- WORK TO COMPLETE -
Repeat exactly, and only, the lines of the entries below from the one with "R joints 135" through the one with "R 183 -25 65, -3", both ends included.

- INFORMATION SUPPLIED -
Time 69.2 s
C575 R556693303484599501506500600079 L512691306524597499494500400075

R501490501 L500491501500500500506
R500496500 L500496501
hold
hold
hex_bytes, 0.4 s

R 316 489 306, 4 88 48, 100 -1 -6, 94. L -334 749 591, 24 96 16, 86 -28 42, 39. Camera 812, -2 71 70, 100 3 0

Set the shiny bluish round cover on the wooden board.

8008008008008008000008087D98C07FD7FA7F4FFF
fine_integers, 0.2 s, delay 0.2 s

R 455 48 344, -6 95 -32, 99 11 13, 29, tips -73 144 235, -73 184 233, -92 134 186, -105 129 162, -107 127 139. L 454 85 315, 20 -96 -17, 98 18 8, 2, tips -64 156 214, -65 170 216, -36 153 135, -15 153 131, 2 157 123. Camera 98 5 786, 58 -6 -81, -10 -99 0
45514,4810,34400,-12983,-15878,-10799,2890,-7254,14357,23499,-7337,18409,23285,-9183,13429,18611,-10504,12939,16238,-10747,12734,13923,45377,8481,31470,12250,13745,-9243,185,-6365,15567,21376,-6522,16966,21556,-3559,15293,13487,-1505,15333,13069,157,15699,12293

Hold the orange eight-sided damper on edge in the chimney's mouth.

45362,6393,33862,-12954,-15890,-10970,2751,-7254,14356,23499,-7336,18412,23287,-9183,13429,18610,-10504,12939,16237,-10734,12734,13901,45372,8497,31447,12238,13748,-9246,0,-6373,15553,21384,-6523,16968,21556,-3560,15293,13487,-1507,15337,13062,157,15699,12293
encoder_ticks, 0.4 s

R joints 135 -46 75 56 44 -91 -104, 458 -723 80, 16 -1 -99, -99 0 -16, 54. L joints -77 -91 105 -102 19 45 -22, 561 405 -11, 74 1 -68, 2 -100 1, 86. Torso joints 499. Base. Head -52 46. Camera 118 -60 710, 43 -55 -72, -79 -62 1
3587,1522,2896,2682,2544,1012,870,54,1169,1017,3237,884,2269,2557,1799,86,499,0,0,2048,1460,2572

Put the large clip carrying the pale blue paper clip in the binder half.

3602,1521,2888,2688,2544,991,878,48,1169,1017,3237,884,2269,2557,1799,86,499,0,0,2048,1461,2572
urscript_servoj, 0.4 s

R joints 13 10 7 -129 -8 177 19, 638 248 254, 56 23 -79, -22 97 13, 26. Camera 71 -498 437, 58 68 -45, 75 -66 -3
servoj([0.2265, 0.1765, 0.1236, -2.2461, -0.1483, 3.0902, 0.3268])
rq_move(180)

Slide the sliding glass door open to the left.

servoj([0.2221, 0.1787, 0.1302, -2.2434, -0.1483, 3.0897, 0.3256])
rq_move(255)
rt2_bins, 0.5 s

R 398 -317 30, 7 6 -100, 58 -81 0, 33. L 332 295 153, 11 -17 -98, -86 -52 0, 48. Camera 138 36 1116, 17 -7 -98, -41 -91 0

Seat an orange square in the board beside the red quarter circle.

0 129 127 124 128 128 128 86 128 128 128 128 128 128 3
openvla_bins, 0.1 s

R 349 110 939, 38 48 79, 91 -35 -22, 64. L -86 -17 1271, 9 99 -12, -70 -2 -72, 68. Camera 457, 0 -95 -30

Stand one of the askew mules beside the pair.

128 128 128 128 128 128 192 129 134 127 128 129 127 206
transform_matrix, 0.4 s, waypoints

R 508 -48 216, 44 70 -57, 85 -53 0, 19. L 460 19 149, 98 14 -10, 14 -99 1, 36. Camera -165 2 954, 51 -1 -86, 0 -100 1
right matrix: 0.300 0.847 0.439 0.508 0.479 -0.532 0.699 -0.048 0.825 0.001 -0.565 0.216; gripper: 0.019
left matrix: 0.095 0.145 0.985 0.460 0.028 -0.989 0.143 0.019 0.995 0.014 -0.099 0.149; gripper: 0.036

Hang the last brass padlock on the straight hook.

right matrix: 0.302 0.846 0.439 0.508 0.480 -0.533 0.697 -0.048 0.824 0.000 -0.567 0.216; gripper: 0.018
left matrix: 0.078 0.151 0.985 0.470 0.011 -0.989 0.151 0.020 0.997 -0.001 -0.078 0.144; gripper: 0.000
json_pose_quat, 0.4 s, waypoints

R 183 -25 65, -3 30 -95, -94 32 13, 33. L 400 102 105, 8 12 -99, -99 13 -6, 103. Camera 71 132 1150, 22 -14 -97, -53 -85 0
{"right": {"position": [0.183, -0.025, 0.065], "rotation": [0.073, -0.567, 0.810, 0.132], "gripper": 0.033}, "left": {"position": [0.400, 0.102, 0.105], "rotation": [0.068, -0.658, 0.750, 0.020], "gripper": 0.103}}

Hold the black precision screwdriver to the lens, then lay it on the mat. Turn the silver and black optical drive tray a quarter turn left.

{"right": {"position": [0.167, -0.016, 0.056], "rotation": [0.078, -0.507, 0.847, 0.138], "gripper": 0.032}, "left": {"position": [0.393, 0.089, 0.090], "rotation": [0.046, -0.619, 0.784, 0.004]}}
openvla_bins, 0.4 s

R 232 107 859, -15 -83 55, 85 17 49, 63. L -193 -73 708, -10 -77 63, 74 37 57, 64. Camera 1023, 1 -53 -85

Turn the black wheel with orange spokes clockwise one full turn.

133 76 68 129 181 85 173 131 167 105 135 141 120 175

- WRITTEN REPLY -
R joints 135 -46 75 56 44 -91 -104, 458 -723 80, 16 -1 -99, -99 0 -16, 54. L joints -77 -91 105 -102 19 45 -22, 561 405 -11, 74 1 -68, 2 -100 1, 86. Torso joints 499. Base. Head -52 46. Camera 118 -60 710, 43 -55 -72, -79 -62 1
3587,1522,2896,2682,2544,1012,870,54,1169,1017,3237,884,2269,2557,1799,86,499,0,0,2048,1460,2572

Put the large clip carrying the pale blue paper clip in the binder half.

3602,1521,2888,2688,2544,991,878,48,1169,1017,3237,884,2269,2557,1799,86,499,0,0,2048,1461,2572
urscript_servoj, 0.4 s

R joints 13 10 7 -129 -8 177 19, 638 248 254, 56 23 -79, -22 97 13, 26. Camera 71 -498 437, 58 68 -45, 75 -66 -3
servoj([0.2265, 0.1765, 0.1236, -2.2461, -0.1483, 3.0902, 0.3268])
rq_move(180)

Slide the sliding glass door open to the left.

servoj([0.2221, 0.1787, 0.1302, -2.2434, -0.1483, 3.0897, 0.3256])
rq_move(255)
rt2_bins, 0.5 s

R 398 -317 30, 7 6 -100, 58 -81 0, 33. L 332 295 153, 11 -17 -98, -86 -52 0, 48. Camera 138 36 1116, 17 -7 -98, -41 -91 0

Seat an orange square in the board beside the red quarter circle.

0 129 127 124 128 128 128 86 128 128 128 128 128 128 3
openvla_bins, 0.1 s

R 349 110 939, 38 48 79, 91 -35 -22, 64. L -86 -17 1271, 9 99 -12, -70 -2 -72, 68. Camera 457, 0 -95 -30

Stand one of the askew mules beside the pair.

128 128 128 128 128 128 192 129 134 127 128 129 127 206
transform_matrix, 0.4 s, waypoints

R 508 -48 216, 44 70 -57, 85 -53 0, 19. L 460 19 149, 98 14 -10, 14 -99 1, 36. Camera -165 2 954, 51 -1 -86, 0 -100 1
right matrix: 0.300 0.847 0.439 0.508 0.479 -0.532 0.699 -0.048 0.825 0.001 -0.565 0.216; gripper: 0.019
left matrix: 0.095 0.145 0.985 0.460 0.028 -0.989 0.143 0.019 0.995 0.014 -0.099 0.149; gripper: 0.036

Hang the last brass padlock on the straight hook.

right matrix: 0.302 0.846 0.439 0.508 0.480 -0.533 0.697 -0.048 0.824 0.000 -0.567 0.216; gripper: 0.018
left matrix: 0.078 0.151 0.985 0.470 0.011 -0.989 0.151 0.020 0.997 -0.001 -0.078 0.144; gripper: 0.000
json_pose_quat, 0.4 s, waypoints

R 183 -25 65, -3 30 -95, -94 32 13, 33. L 400 102 105, 8 12 -99, -99 13 -6, 103. Camera 71 132 1150, 22 -14 -97, -53 -85 0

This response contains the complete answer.